Wrapping up the semester/watching the world burn.

CHALLENGERS. Although never a proper tennis fan, I would, in my younger, dumber years, have considered myself something of a casual appreciator. As country kids, old tennis rackets were useful indeed for seeing how high into the air one could drive small rocks. And a case of tennis balls might as well have been a lottery win, for all the potential enjoyment and enrichment within. But the sport, with its arcane institutions and anachronistic sense of propriety, always seemed a little alien. Even as marketing tried feverishly to drive the MTV audience toward the game in the 1990s, professional tennis seemed distinctly other, a Continental throwback that felt, in form and function, like a relic.

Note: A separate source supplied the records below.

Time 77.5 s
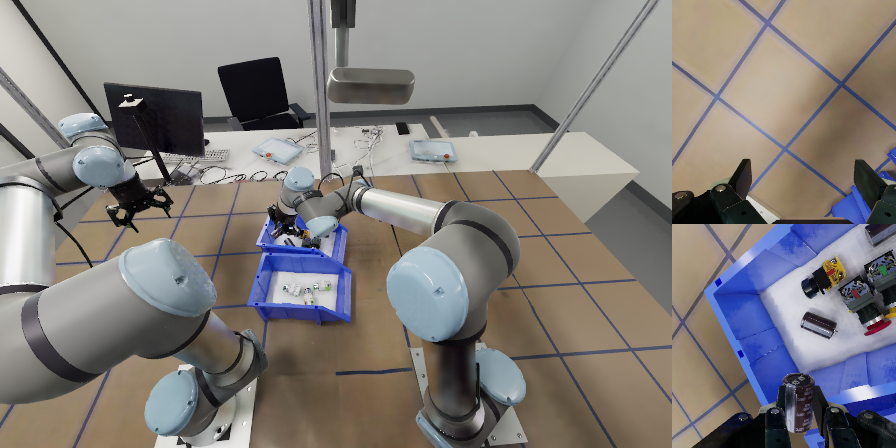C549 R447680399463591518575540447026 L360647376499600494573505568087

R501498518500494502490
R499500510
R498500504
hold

Time hasn't necessarily changed my view: Tennis is, by and large, almost as culturally white a sport as golf. Over time, I would come to better appreciate the athleticism and specific physical and mental skills required to excel competitively, but it has only been in the last handful of years that I have understood the solitary, internal, often lonely aspects of the game as it is played at the highest levels. Elite tennis players are often groomed from an early age, shipped off to boarding academies and cultivated as solo operatives in an arena with (manufactured) life-or-death stakes. Even at the highest level of the sport, I would argue that the percentage of players with a true killer instinct, the innate drive to dominate the competition, alone, is nearly infinitesimal. To my mind, that cadre must share a gene, or at least a series of neural pathways, with special operations soldiers — once they've entered their natural habitat, they may not be fit for reintroduction to society.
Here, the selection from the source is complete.